I'm using a while loop to iterate over some text to find all the instances of a pattern match. When I do the substitution on the match, the process hangs (some how I've created an infinite loop?) I thought perhaps it was the "[]" characters in one of the variables that was causing problems on interpolation but escaping them didn't help. Is there a better way to substitute text on multiple matches when you need match specific substitutions?

while ($str =~ /<tag1[^>]*>\s*<tag2>\s*<tag3>([^<]*)<\/endtag3>/gsi) { ++$a; $b = $1; $b = $b . " [ $c-$a]"; $str =~ s/(<tag1[^>]*>\s*<tag2>\s*)<tag3>[^<]*<\/endtag3>/ +$1<tag3>$b<\/endtag3>/si; }

Replies are listed 'Best First'.
Re: while loop w/match is hanging
by Eliya (Vicar) on Jan 13, 2012 at 19:55 UTC

    Don't do that. It doesn't work, because the substitution resets the internal position pointer used with //g, so you'll always restart from the beginning.  (And even if it didn't, it still likely wouldn't work, if you modify the string such that the remembered start position for the next match is no longer correct... — you could in theory adjust it by assigning to pos($str) = ..., but why make things more complex than they need to be?)

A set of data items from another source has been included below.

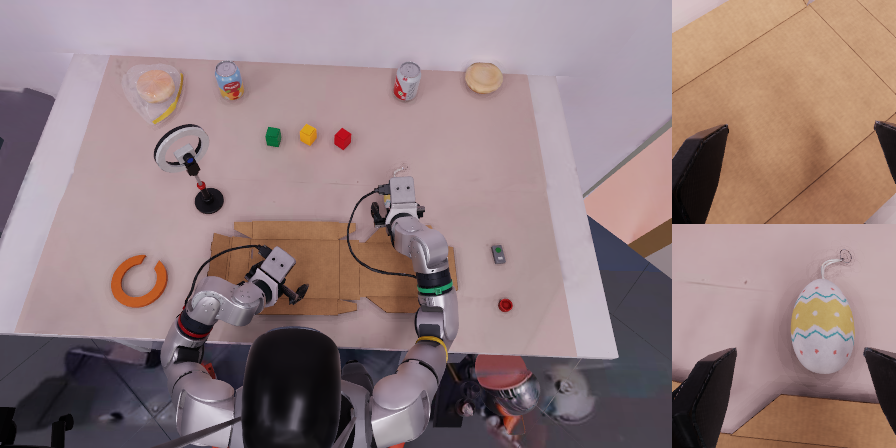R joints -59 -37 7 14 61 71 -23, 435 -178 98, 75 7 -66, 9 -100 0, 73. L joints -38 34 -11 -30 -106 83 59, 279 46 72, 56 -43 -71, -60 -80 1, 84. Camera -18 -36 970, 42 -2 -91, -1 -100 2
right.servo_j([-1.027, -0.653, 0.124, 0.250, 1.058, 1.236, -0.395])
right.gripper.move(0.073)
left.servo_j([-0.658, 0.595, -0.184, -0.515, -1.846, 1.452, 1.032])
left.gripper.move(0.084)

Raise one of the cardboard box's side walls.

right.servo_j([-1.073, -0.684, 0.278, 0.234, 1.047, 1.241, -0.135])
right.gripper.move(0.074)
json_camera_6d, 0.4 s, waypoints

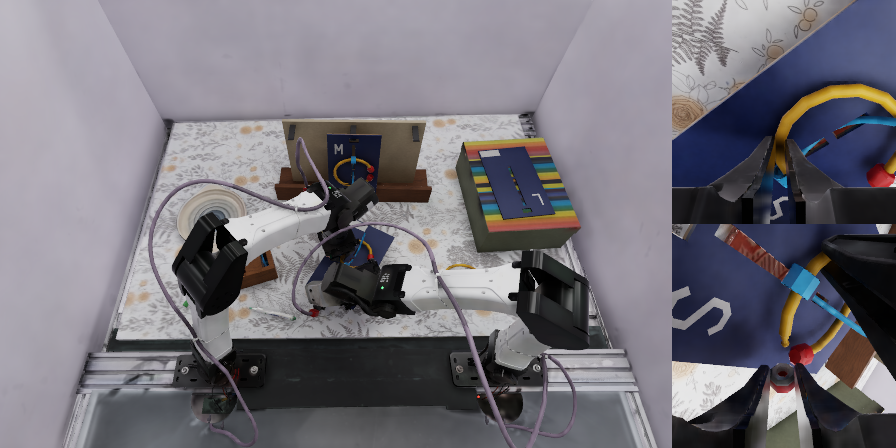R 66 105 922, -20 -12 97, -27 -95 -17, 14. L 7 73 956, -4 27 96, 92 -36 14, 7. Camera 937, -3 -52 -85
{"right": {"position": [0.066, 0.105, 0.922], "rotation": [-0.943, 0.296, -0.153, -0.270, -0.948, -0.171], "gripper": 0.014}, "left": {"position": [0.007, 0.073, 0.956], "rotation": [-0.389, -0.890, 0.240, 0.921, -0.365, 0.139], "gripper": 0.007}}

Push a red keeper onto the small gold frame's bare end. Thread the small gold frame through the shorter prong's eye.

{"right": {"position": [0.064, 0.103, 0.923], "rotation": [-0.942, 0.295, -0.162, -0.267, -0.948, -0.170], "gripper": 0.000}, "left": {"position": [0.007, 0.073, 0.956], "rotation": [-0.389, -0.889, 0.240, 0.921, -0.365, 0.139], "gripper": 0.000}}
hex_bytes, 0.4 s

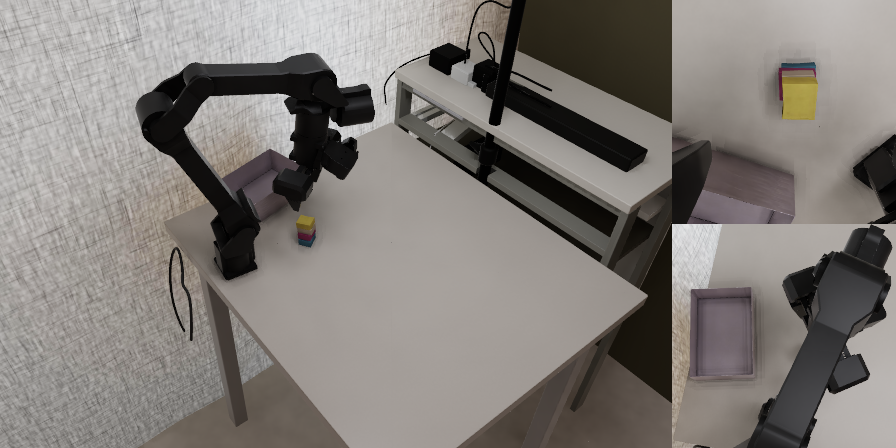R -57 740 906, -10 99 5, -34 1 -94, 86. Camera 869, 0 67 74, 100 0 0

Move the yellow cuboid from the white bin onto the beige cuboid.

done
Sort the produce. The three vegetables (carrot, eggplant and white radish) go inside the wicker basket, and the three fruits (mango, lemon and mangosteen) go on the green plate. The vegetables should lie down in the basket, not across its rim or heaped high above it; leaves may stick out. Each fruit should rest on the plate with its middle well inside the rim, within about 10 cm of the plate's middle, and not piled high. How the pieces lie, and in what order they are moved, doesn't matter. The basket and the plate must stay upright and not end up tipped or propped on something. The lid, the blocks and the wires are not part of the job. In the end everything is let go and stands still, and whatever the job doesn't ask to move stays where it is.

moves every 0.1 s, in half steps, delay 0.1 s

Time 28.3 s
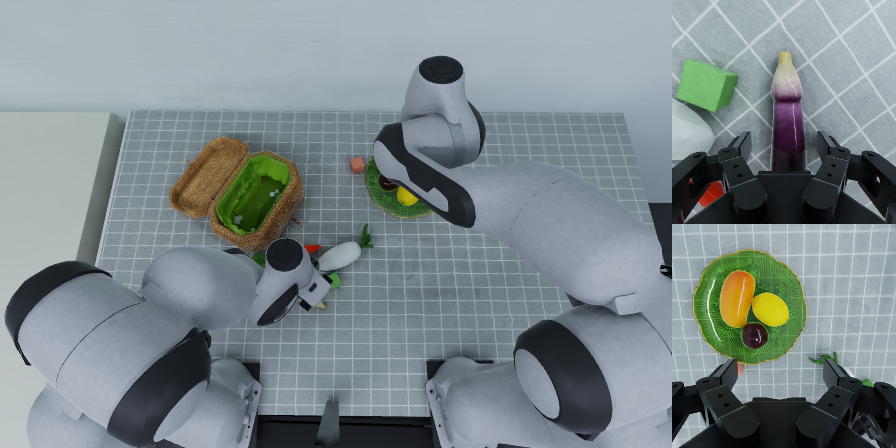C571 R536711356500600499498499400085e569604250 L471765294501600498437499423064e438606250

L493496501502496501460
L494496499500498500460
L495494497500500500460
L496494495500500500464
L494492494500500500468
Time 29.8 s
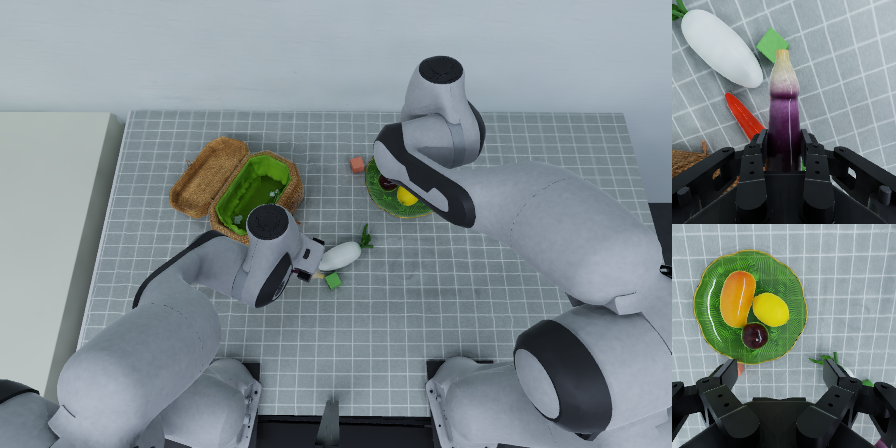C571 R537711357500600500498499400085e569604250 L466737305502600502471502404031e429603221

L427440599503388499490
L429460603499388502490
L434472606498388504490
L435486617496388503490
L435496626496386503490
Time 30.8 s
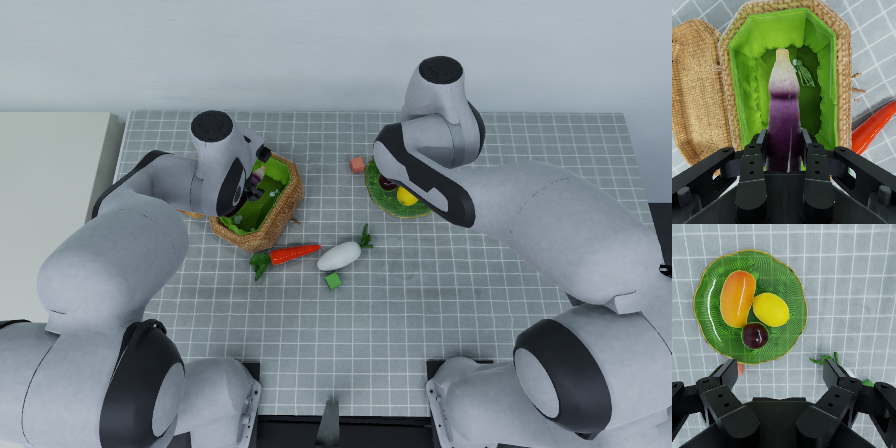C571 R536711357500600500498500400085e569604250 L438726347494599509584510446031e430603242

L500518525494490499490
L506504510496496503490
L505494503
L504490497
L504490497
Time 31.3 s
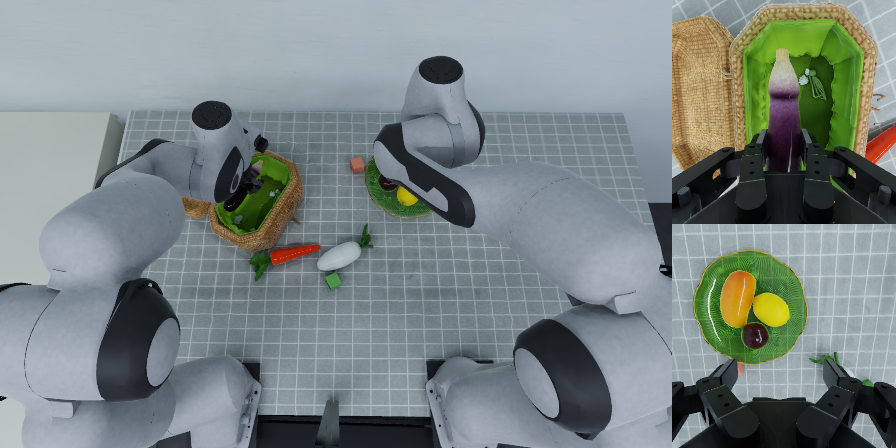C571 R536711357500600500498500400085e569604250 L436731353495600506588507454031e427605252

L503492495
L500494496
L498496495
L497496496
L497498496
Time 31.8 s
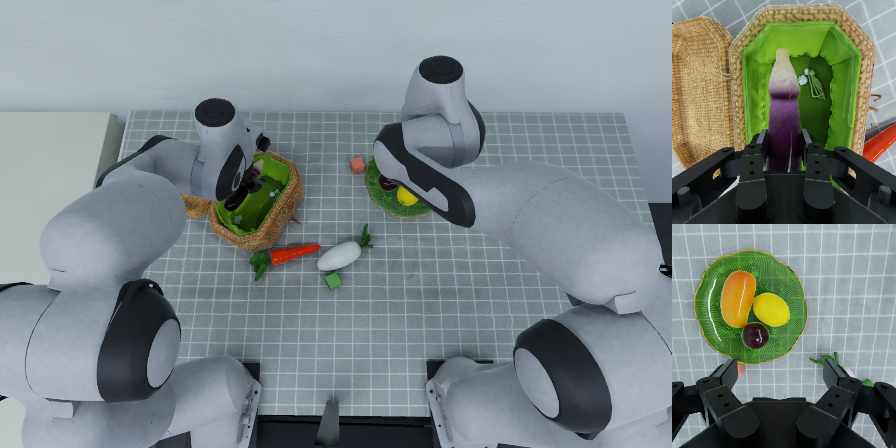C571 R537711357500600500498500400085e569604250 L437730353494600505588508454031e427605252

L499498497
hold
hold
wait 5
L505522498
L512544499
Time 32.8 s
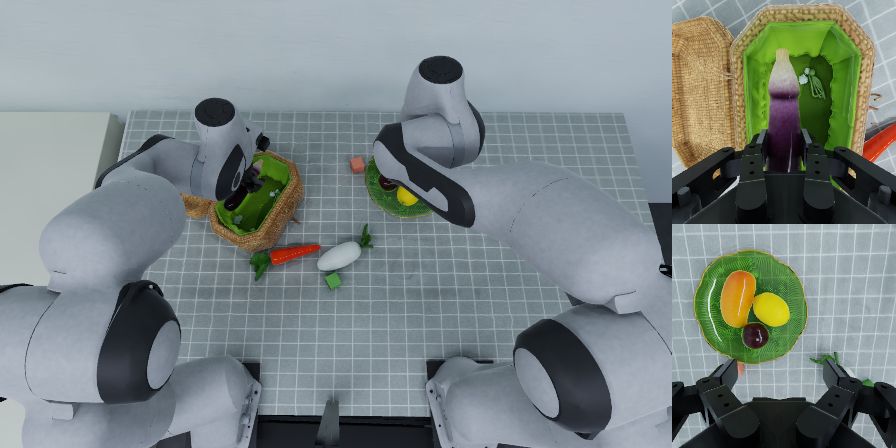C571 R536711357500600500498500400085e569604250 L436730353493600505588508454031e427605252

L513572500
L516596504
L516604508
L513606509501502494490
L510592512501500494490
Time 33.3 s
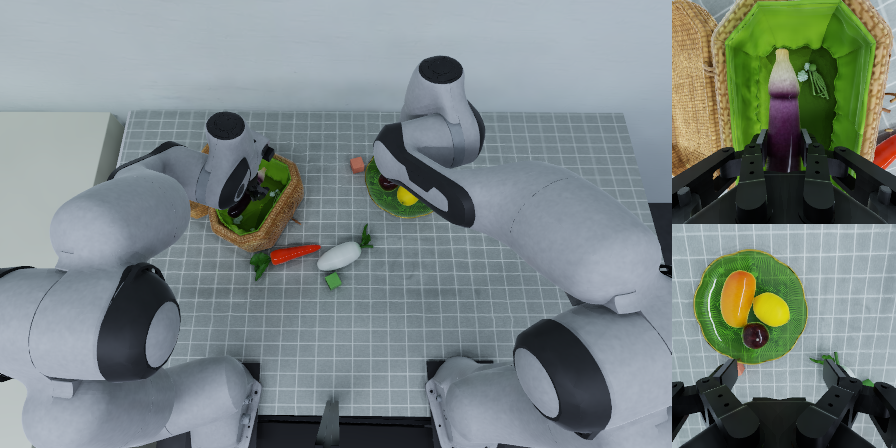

    Simply do a global substitution without prior matching, and put the computations in a separate sub. Something like this:

    sub subst_str { my $match = shift; my $b = ... return "$match<tag3>$b</endtag3>"; } .. $str =~ s/(<tag1[^>]*>\s*<tag2>\s*)<tag3>[^<]*<\/endtag3>/subst_str($1 +)/gsie; # note the /e
Re: while loop w/match is hanging
by kennethk (Abbot) on Jan 13, 2012 at 20:05 UTC
    Thank you for posting code, but without input, replicating your problem is more of a challenge than it should be. See How do I post a question effectively?.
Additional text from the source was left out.